Le cœur de l’Angleterre de Jonathan Coe

Le cœur de l’Angleterre de Jonathan CoeLe cœur de l’Angleterre

Middle England en version originale

Jonathan Coe

Traduit de l’anglais par Josée Kamoun

Gallimard

Août 2019

548 pages

Quelle maîtrise ! Quel art ! Je retrouve le Jonathan Coe que j’adore, celui de Testament à l’anglaise. Je n’ai toujours pas lu Bienvenue au club et Le cercle fermé mais ça ne m’a pas dérangée du tout pour découvrir ce dernier opus. En revanche, ça m’a fortement incitée à le faire.

Une construction impeccable. Nous suivons une famille (et amis) d’avril 2010 à septembre 2018. Jonathan Coe évoque l’actualité de son pays à travers les péripéties de ses personnages, sans assommer le lecteur de digressions politiques lourdes et ennuyeuses, avec toujours un brin d’humour et des dialogues qui forcent l’admiration (certains auteurs devraient en prendre de la graine !), naturels et justes, éclairants. On sent bien qu’il essaie de comprendre ce qui s’est passé dans son pays, ce « comment en est-on arrivé là ? », qu’il n’a pas une réponse à apporter, mais de multiples, selon la vision de chacun de ses personnages.

L’un est journaliste, l’autre universitaire, un autre écrivain, un moniteur d’auto-école ou encore un clown pour enfants, une étudiante rejetant en bloc la mollesse des gens de gauche, ils sont de tous âges, de tous bords, et échangeant joyeusement sur les thèmes qui font l’actualité, du politiquement correct au racisme ambiant, du Brexit au nationalisme exacerbé.

Si la cérémonie d’ouverture des Jeux Olympiques a su fédérer tous ces personnages, ce que l’auteur nous montre dans un chapitre allègre, construit d’une manière très visuelle, (un grand moment du roman), ce qui divisait les anglais n’a pas manqué de surgir à nouveau dès le lendemain.

Très adroitement, Jonathan Coe saute des mois voire une année entre deux chapitres. Et on prend plaisir à retrouver les personnages et savoir ce qu’ils sont devenus, un peu comme lorsqu’on retrouve un ami qu’on n’a pas vu depuis quelques mois et qui nous raconte ce qui lui est arrivé entre temps. On se sent très vite proche des personnages, on aime les côtoyer, les perdre pour mieux les retrouver.
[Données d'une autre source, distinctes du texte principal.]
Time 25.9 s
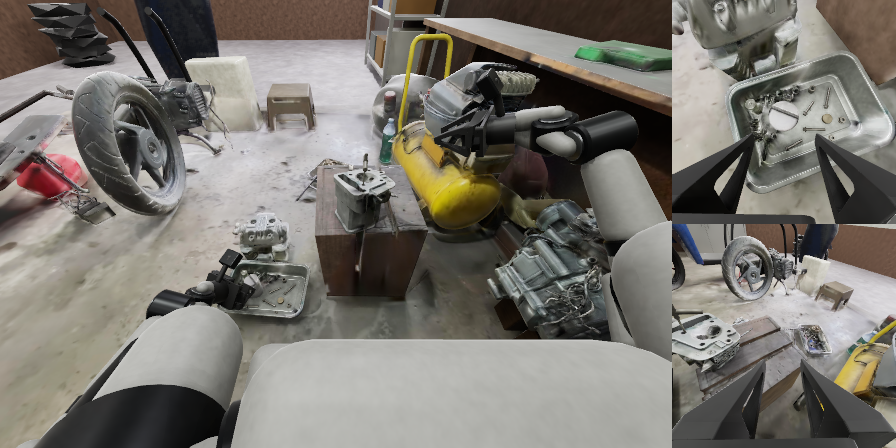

Ce fut un déchirement de reposer ce roman après la dernière page lue. Je m’y sentais tellement bien que j’aurais volontiers avalé quelques centaines de pages supplémentaires.

D’autant plus que Jonathan Coe ne se cantonne pas à l’aspect politique, il pose de vraies questions existentielles, sur le rapport de l’être humain au temps qui passe ou encore sur ce qui fait le ciment du couple.

C’est fort, très fort, c’est intelligent, très intelligent, c’est éminemment romanesque, c’est une réussite incontestable.